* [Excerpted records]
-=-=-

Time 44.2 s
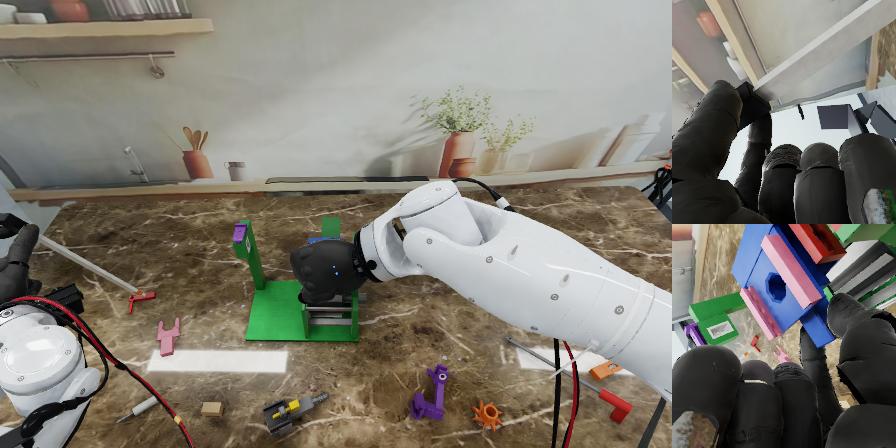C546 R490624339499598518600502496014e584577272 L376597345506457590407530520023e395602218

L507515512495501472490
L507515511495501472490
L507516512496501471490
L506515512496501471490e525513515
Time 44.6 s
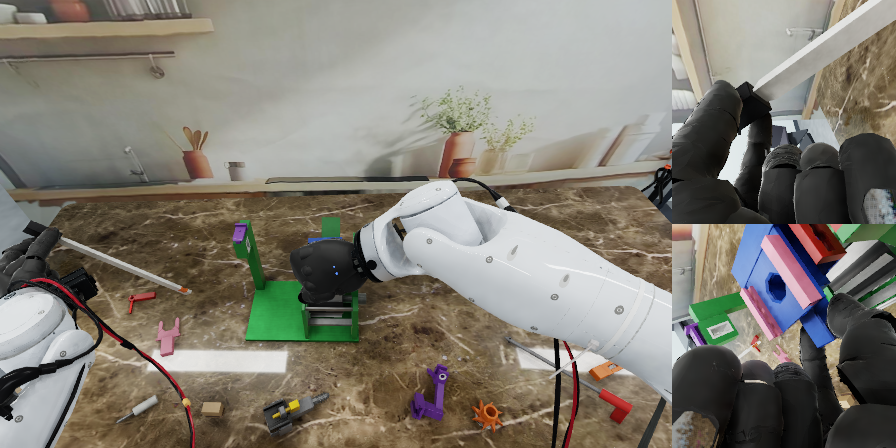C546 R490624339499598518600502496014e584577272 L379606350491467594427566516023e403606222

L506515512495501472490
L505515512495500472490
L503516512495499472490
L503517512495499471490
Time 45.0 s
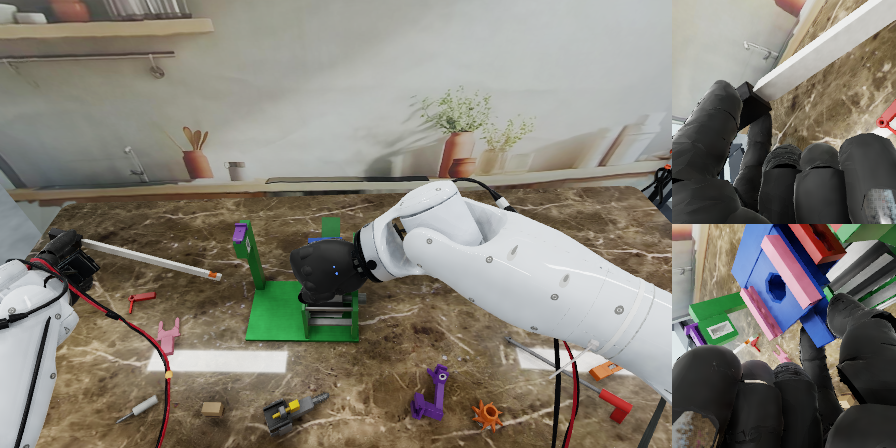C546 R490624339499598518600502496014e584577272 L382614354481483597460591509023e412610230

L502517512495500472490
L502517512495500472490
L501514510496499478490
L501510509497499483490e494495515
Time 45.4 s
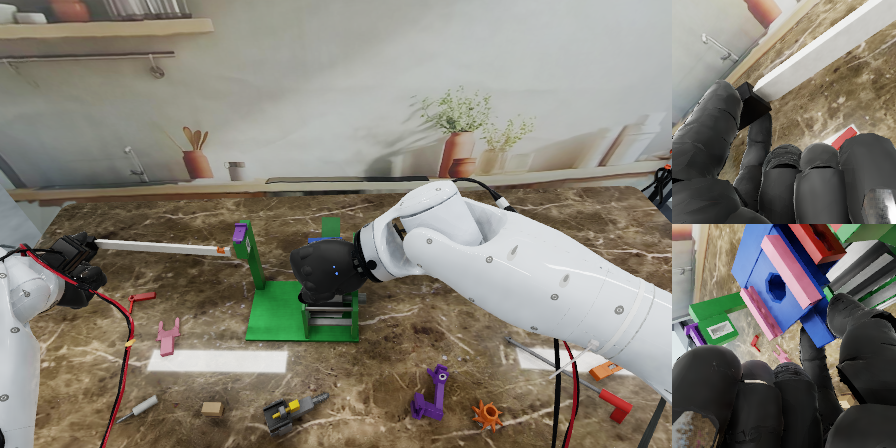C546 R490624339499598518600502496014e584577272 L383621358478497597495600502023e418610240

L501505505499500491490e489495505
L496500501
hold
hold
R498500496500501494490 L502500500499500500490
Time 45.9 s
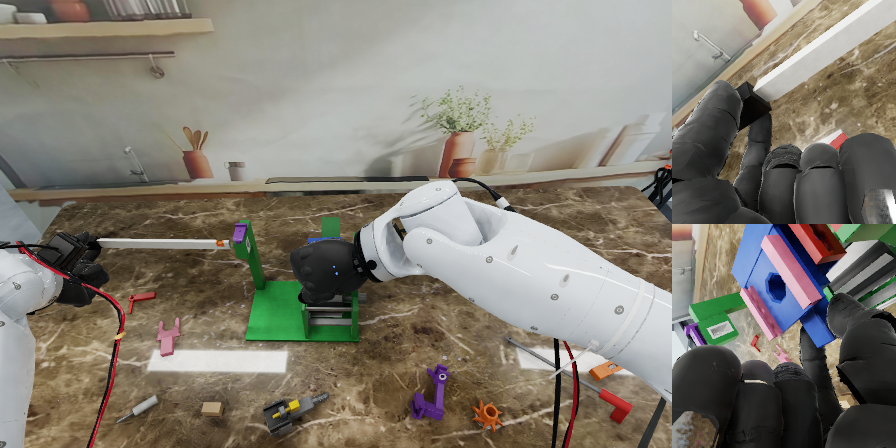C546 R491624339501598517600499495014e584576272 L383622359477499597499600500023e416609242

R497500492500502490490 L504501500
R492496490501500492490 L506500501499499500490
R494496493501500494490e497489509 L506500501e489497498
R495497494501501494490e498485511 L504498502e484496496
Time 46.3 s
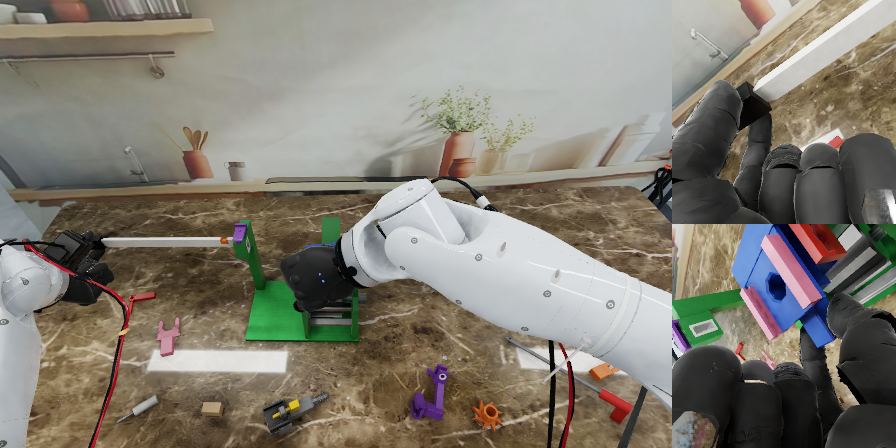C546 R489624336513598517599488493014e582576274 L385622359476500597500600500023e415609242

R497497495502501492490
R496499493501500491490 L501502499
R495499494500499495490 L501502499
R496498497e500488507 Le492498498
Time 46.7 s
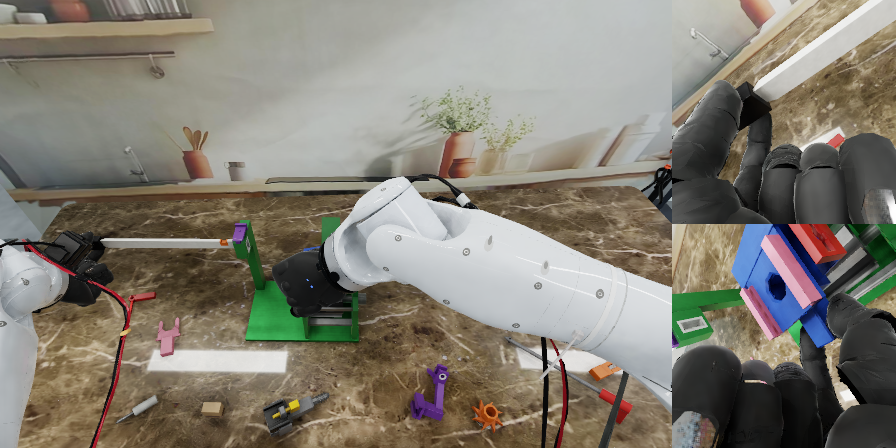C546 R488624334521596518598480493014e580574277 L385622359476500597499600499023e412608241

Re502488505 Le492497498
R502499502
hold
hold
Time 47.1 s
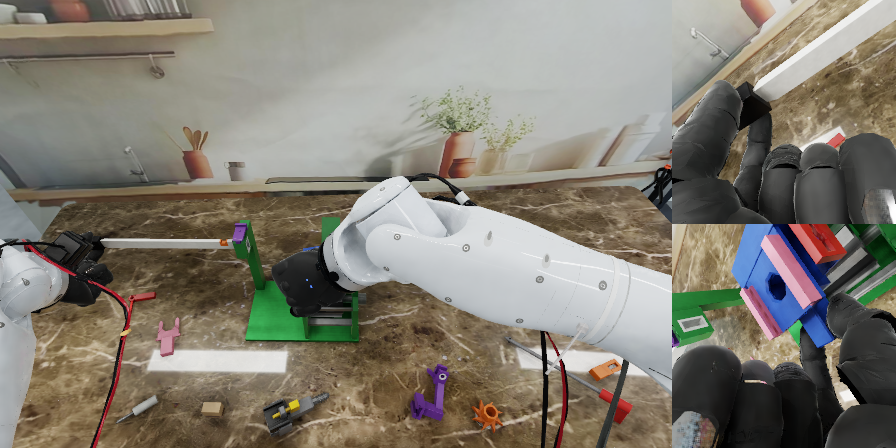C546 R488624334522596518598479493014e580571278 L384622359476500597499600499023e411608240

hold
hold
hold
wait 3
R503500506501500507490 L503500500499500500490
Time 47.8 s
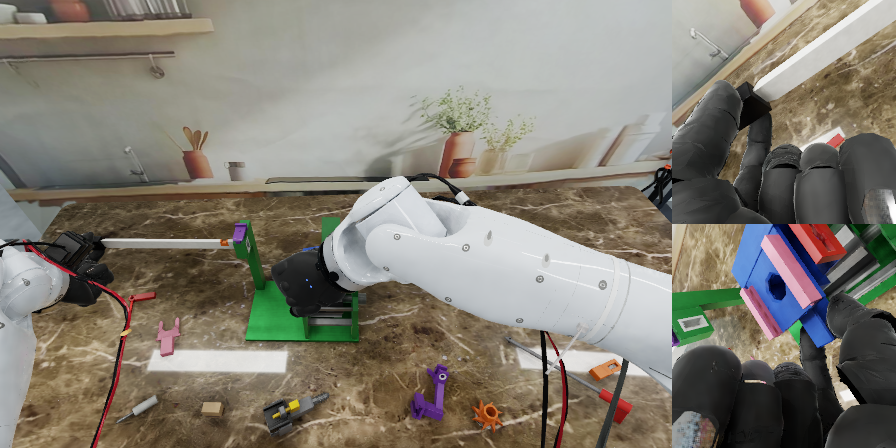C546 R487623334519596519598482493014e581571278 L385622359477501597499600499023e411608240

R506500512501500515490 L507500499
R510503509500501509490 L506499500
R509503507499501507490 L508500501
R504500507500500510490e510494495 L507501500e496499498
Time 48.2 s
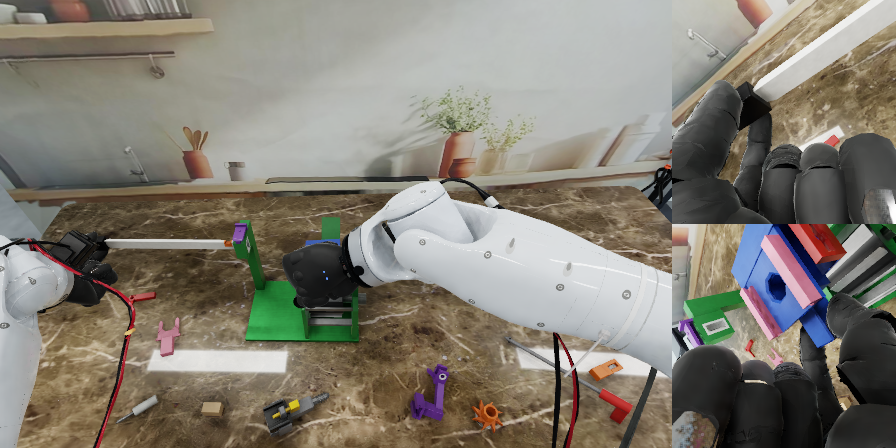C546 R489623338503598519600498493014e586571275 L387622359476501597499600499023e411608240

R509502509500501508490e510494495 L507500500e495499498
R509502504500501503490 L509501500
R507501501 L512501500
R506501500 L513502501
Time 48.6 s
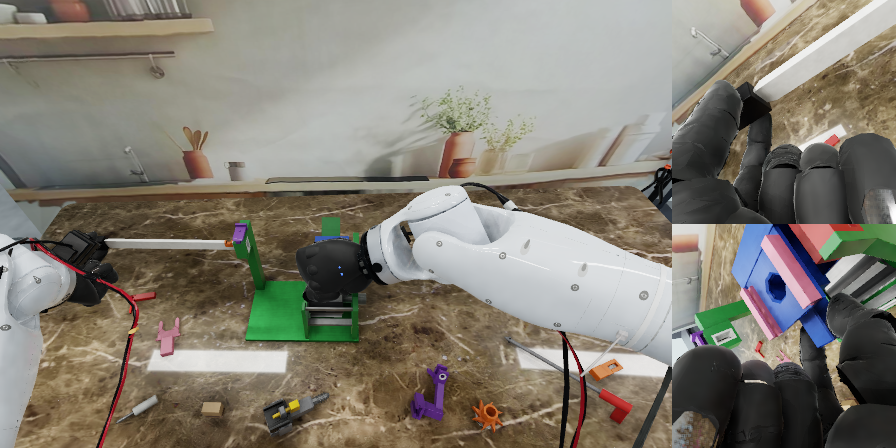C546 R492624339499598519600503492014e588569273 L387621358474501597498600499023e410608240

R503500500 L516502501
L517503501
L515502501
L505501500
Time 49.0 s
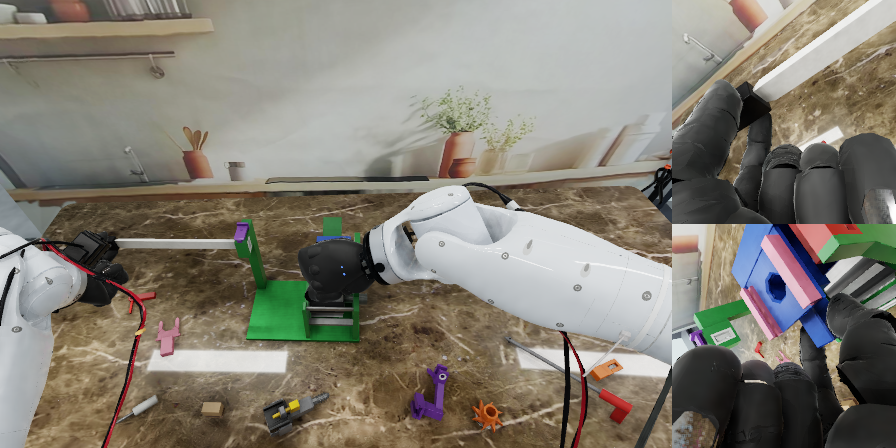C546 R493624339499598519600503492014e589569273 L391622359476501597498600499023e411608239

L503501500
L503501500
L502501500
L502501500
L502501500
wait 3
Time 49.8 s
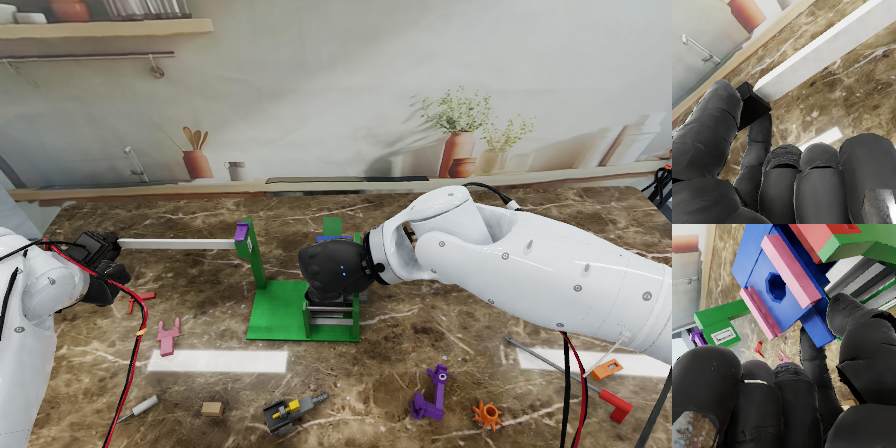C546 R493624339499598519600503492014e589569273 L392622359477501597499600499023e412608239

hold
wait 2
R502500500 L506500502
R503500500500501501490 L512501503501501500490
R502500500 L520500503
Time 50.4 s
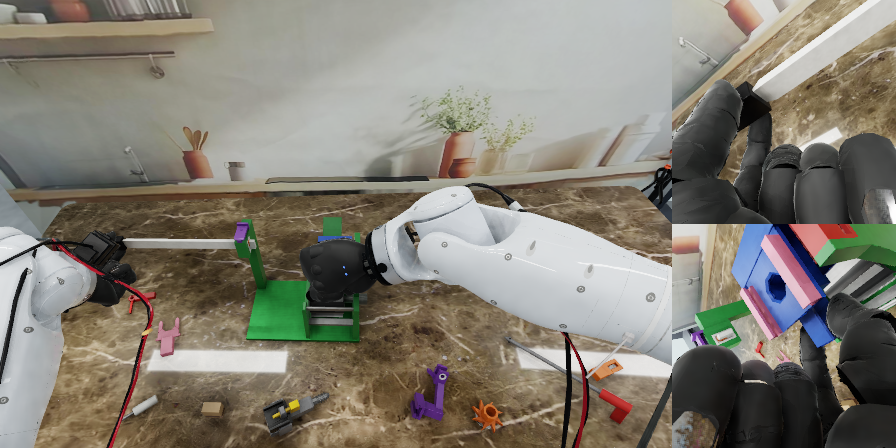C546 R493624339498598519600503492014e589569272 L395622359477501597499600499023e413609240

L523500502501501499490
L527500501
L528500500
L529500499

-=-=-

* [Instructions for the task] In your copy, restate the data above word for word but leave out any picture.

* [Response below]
Time 44.2 s
C546 R490624339499598518600502496014e584577272 L376597345506457590407530520023e395602218

L507515512495501472490
L507515511495501472490
L507516512496501471490
L506515512496501471490e525513515
Time 44.6 s
C546 R490624339499598518600502496014e584577272 L379606350491467594427566516023e403606222

L506515512495501472490
L505515512495500472490
L503516512495499472490
L503517512495499471490
Time 45.0 s
C546 R490624339499598518600502496014e584577272 L382614354481483597460591509023e412610230

L502517512495500472490
L502517512495500472490
L501514510496499478490
L501510509497499483490e494495515
Time 45.4 s
C546 R490624339499598518600502496014e584577272 L383621358478497597495600502023e418610240

L501505505499500491490e489495505
L496500501
hold
hold
R498500496500501494490 L502500500499500500490
Time 45.9 s
C546 R491624339501598517600499495014e584576272 L383622359477499597499600500023e416609242

R497500492500502490490 L504501500
R492496490501500492490 L506500501499499500490
R494496493501500494490e497489509 L506500501e489497498
R495497494501501494490e498485511 L504498502e484496496
Time 46.3 s
C546 R489624336513598517599488493014e582576274 L385622359476500597500600500023e415609242

R497497495502501492490
R496499493501500491490 L501502499
R495499494500499495490 L501502499
R496498497e500488507 Le492498498
Time 46.7 s
C546 R488624334521596518598480493014e580574277 L385622359476500597499600499023e412608241

Re502488505 Le492497498
R502499502
hold
hold
Time 47.1 s
C546 R488624334522596518598479493014e580571278 L384622359476500597499600499023e411608240

hold
hold
hold
wait 3
R503500506501500507490 L503500500499500500490
Time 47.8 s
C546 R487623334519596519598482493014e581571278 L385622359477501597499600499023e411608240

R506500512501500515490 L507500499
R510503509500501509490 L506499500
R509503507499501507490 L508500501
R504500507500500510490e510494495 L507501500e496499498
Time 48.2 s
C546 R489623338503598519600498493014e586571275 L387622359476501597499600499023e411608240

R509502509500501508490e510494495 L507500500e495499498
R509502504500501503490 L509501500
R507501501 L512501500
R506501500 L513502501
Time 48.6 s
C546 R492624339499598519600503492014e588569273 L387621358474501597498600499023e410608240

R503500500 L516502501
L517503501
L515502501
L505501500
Time 49.0 s
C546 R493624339499598519600503492014e589569273 L391622359476501597498600499023e411608239

L503501500
L503501500
L502501500
L502501500
L502501500
wait 3
Time 49.8 s
C546 R493624339499598519600503492014e589569273 L392622359477501597499600499023e412608239

hold
wait 2
R502500500 L506500502
R503500500500501501490 L512501503501501500490
R502500500 L520500503
Time 50.4 s
C546 R493624339498598519600503492014e589569272 L395622359477501597499600499023e413609240

L523500502501501499490
L527500501
L528500500
L529500499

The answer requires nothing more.